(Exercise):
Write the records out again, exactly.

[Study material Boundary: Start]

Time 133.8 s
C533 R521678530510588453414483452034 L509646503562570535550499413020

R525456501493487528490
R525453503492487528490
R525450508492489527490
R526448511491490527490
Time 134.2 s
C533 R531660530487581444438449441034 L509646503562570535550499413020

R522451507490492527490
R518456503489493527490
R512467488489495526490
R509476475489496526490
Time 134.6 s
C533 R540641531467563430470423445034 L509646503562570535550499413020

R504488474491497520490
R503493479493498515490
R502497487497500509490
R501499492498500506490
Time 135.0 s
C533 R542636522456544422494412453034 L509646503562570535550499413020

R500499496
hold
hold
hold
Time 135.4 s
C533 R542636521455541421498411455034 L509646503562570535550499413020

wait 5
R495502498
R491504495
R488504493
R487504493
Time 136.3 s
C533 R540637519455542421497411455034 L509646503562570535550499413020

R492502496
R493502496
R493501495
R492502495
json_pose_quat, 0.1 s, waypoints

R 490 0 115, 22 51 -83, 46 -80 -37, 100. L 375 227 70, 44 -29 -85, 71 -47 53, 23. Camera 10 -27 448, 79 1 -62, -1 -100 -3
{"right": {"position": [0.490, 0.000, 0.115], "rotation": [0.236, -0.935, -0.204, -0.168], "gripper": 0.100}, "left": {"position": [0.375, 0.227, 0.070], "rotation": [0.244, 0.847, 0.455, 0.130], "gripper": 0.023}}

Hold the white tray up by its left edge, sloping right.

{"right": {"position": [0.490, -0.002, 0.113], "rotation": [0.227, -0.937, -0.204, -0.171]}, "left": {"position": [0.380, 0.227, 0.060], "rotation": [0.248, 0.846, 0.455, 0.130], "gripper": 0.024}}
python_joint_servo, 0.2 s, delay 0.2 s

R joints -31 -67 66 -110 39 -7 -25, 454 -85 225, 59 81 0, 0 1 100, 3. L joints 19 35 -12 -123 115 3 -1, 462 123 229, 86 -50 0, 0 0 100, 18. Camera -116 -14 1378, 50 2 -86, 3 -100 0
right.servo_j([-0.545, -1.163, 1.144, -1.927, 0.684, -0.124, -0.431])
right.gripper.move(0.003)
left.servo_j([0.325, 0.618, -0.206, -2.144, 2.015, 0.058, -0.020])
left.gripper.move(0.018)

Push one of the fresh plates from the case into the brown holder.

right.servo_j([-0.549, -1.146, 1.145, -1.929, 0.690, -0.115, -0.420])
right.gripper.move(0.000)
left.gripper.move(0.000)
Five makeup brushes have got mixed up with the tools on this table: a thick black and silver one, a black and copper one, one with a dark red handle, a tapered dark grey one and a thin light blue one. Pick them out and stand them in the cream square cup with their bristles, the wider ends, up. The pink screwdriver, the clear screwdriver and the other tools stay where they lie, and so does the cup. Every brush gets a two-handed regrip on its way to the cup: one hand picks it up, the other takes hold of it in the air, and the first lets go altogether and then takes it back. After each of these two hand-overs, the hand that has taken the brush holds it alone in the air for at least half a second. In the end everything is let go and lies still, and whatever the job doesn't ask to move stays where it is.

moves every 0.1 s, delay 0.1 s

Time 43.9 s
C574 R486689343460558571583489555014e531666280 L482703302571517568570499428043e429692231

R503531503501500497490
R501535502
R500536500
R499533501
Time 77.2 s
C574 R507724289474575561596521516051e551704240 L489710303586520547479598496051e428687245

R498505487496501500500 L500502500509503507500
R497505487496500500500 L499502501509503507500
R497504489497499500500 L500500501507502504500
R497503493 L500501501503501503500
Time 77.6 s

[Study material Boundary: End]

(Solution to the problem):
Time 133.8 s
C533 R521678530510588453414483452034 L509646503562570535550499413020

R525456501493487528490
R525453503492487528490
R525450508492489527490
R526448511491490527490
Time 134.2 s
C533 R531660530487581444438449441034 L509646503562570535550499413020

R522451507490492527490
R518456503489493527490
R512467488489495526490
R509476475489496526490
Time 134.6 s
C533 R540641531467563430470423445034 L509646503562570535550499413020

R504488474491497520490
R503493479493498515490
R502497487497500509490
R501499492498500506490
Time 135.0 s
C533 R542636522456544422494412453034 L509646503562570535550499413020

R500499496
hold
hold
hold
Time 135.4 s
C533 R542636521455541421498411455034 L509646503562570535550499413020

wait 5
R495502498
R491504495
R488504493
R487504493
Time 136.3 s
C533 R540637519455542421497411455034 L509646503562570535550499413020

R492502496
R493502496
R493501495
R492502495
json_pose_quat, 0.1 s, waypoints

R 490 0 115, 22 51 -83, 46 -80 -37, 100. L 375 227 70, 44 -29 -85, 71 -47 53, 23. Camera 10 -27 448, 79 1 -62, -1 -100 -3
{"right": {"position": [0.490, 0.000, 0.115], "rotation": [0.236, -0.935, -0.204, -0.168], "gripper": 0.100}, "left": {"position": [0.375, 0.227, 0.070], "rotation": [0.244, 0.847, 0.455, 0.130], "gripper": 0.023}}

Hold the white tray up by its left edge, sloping right.

{"right": {"position": [0.490, -0.002, 0.113], "rotation": [0.227, -0.937, -0.204, -0.171]}, "left": {"position": [0.380, 0.227, 0.060], "rotation": [0.248, 0.846, 0.455, 0.130], "gripper": 0.024}}
python_joint_servo, 0.2 s, delay 0.2 s

R joints -31 -67 66 -110 39 -7 -25, 454 -85 225, 59 81 0, 0 1 100, 3. L joints 19 35 -12 -123 115 3 -1, 462 123 229, 86 -50 0, 0 0 100, 18. Camera -116 -14 1378, 50 2 -86, 3 -100 0
right.servo_j([-0.545, -1.163, 1.144, -1.927, 0.684, -0.124, -0.431])
right.gripper.move(0.003)
left.servo_j([0.325, 0.618, -0.206, -2.144, 2.015, 0.058, -0.020])
left.gripper.move(0.018)

Push one of the fresh plates from the case into the brown holder.

right.servo_j([-0.549, -1.146, 1.145, -1.929, 0.690, -0.115, -0.420])
right.gripper.move(0.000)
left.gripper.move(0.000)
Five makeup brushes have got mixed up with the tools on this table: a thick black and silver one, a black and copper one, one with a dark red handle, a tapered dark grey one and a thin light blue one. Pick them out and stand them in the cream square cup with their bristles, the wider ends, up. The pink screwdriver, the clear screwdriver and the other tools stay where they lie, and so does the cup. Every brush gets a two-handed regrip on its way to the cup: one hand picks it up, the other takes hold of it in the air, and the first lets go altogether and then takes it back. After each of these two hand-overs, the hand that has taken the brush holds it alone in the air for at least half a second. In the end everything is let go and lies still, and whatever the job doesn't ask to move stays where it is.

moves every 0.1 s, delay 0.1 s

Time 43.9 s
C574 R486689343460558571583489555014e531666280 L482703302571517568570499428043e429692231

R503531503501500497490
R501535502
R500536500
R499533501
Time 77.2 s
C574 R507724289474575561596521516051e551704240 L489710303586520547479598496051e428687245

R498505487496501500500 L500502500509503507500
R497505487496500500500 L499502501509503507500
R497504489497499500500 L500500501507502504500
R497503493 L500501501503501503500
Time 77.6 s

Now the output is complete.